Actually, in looking over zfaulkes’s post, my curiosity is piqued by the reference to sea spiders. I know I could probably google up some more information, but it’s so much more entertaining to read it here: how are they so weird, exactly?

Sea spiders (incl. Horseshoe crabs IIRC) resemble crustaceans, but are taxonimically more closely related to arachnids - essentially, the evolutionary branching event that separates the ancestors of crustaceans from the ancestors of arachnids is further back in time than the branching event that separates the ancestors of sea spiders from the ancestors of land spiders.

The overly broad reference to the musculature of arthropods was an error inserted during editing. The article has been corrected.

Imagine a critter with eight legs… and no body!

Sounds very much like a horror show refuge, doesn’t it? Okay, they actually do have a body, but it’s so small in relation to the legs that it just doesn’t look like much. They just look like someone’s imaginary creation rather than a real organism.

They also have some other oddball features that are mainly interesting specialists, like that their body is not segmented (most arthropods are); they have an unusual proboscis; and so on.

References

Myers P. 2001. Pycnogonida (On-line), Animal Diversity Web. Accessed September 29, 2004 at ADW: Pycnogonida: INFORMATION

In a discussion of spider leg hydaulics, Vogel gives the impression that the hydraulic system would not be expected to be as effective as antagonistic muscles. He writes, “The [hydraulic leg] system works well enough so one doesn’t notice that it’s quite different from the scheme used by insects; some spiders (salticids) are even good jumpers. Perhaps the hydraulic arragement permits larger flexor muscles that can grapple with larger prey – spiders are preminently predators on creatures of around their own size” (pg. 274).

Elsewhere in the book (pg. 291), Vogel lists maximum acceleration for a jumping spider at 51 metres / second. Generally, smaller animals have higher maximum accelerations; an estimate of 15 m/s for a human (standing start), 40 for a fast start in a trout, and 2000 m/s for a rat flea, to name a few competitors. But squid, which are bigger than spiders, are listed as a max acceleration of 330 m/s for the tentacles.
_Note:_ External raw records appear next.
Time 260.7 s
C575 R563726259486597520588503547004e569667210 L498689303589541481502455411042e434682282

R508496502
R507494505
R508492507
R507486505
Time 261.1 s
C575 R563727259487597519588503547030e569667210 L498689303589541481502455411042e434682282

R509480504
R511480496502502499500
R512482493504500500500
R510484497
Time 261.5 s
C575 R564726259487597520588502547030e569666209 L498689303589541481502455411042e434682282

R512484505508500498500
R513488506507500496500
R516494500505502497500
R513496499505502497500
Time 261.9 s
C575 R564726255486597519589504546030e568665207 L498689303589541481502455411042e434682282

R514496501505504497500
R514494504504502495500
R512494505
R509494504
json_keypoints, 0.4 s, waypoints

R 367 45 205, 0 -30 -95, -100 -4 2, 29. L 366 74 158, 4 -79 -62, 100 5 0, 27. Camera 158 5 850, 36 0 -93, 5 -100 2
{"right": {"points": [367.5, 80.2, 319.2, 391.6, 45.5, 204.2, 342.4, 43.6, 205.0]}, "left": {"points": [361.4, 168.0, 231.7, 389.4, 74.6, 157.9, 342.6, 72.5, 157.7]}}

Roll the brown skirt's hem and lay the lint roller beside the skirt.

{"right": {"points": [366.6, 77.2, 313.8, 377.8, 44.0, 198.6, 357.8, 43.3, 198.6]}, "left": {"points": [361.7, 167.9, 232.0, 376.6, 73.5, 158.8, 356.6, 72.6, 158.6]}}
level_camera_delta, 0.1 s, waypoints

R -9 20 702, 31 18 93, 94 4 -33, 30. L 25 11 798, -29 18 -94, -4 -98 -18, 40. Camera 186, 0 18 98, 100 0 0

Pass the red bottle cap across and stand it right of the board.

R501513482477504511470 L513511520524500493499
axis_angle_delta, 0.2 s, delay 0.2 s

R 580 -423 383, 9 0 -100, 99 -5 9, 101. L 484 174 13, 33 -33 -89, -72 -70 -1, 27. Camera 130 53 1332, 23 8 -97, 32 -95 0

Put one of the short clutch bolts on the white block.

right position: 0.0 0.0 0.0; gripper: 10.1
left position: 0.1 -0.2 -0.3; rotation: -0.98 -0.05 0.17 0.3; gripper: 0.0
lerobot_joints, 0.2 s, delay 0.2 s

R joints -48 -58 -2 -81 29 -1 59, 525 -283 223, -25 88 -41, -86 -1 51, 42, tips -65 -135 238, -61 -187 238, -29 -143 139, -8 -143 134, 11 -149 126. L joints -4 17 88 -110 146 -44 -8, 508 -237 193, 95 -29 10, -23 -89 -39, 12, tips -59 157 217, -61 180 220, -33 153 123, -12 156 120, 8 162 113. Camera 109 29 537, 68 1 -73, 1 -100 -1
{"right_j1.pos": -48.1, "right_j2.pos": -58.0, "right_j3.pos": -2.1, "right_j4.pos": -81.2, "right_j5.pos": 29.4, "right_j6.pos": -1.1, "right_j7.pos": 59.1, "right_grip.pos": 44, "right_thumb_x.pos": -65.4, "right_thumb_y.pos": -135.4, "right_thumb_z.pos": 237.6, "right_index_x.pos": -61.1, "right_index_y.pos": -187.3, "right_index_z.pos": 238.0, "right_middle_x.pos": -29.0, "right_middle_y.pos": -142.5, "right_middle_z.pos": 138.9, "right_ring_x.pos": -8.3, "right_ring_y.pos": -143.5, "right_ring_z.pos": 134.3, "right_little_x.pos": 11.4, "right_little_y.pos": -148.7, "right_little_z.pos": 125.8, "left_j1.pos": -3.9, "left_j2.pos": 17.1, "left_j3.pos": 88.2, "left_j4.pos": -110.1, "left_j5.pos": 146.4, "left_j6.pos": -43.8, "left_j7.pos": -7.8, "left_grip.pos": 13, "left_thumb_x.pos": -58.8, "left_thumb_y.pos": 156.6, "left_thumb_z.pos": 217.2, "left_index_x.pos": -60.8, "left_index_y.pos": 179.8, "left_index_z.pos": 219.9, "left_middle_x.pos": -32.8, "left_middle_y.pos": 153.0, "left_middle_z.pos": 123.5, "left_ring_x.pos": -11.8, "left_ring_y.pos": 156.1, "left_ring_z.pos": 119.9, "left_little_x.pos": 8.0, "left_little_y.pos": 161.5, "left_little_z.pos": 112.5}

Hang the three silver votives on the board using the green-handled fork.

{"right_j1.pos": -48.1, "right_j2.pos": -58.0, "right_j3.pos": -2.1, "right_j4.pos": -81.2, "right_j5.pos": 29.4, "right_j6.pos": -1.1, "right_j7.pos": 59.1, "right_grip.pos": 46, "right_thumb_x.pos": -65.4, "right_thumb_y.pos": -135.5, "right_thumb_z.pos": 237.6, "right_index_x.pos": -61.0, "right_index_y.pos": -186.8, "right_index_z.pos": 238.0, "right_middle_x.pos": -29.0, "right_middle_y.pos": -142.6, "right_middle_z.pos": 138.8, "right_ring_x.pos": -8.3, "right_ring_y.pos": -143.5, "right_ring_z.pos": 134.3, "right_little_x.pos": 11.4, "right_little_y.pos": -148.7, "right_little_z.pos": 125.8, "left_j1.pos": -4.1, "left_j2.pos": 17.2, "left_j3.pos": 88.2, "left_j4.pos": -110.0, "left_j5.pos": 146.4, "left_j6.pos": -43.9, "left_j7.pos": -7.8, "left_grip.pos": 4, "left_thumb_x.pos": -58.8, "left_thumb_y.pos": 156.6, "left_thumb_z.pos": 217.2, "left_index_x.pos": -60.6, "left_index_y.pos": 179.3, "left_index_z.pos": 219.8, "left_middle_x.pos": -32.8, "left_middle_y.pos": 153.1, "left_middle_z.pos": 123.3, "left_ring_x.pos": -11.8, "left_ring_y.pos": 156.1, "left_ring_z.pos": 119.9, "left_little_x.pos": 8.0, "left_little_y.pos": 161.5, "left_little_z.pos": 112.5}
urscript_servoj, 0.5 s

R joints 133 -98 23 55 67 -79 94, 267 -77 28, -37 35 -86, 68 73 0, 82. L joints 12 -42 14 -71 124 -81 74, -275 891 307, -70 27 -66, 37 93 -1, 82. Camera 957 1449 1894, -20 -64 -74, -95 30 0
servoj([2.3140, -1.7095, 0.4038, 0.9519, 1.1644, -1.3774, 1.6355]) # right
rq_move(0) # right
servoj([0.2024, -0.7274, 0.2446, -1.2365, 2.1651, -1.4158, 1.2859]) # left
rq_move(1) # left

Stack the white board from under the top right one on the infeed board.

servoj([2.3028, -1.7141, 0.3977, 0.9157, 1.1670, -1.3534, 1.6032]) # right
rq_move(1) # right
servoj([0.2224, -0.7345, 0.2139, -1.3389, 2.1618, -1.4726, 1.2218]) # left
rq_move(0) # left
I personally suspect scaling factors are the major explanation.

References

Vogel, S. 1988. Life’s Devices. Princeton University Press: Princeton.

Zen Faulkes
Department of Biology
University of Texas - Pan American

Nitpick: You probably mean 51 meters/second[sup]2[/sup]. m/s is a measure of speed or velocity, not of acceleration. And given that a human can walk around (with considerable difficulty, admittedly) in 3 gs or so, I suspect that the figure of 15 m/s[sup]2[/sup] for humans is a little low, but it would be in the right ballpark.

Correct. That was a mistake on my part, not Vogel’s. (The book actually wrote it as m x s [sup]-2[/sup], which means the same thing but is less intuitive – at least for me).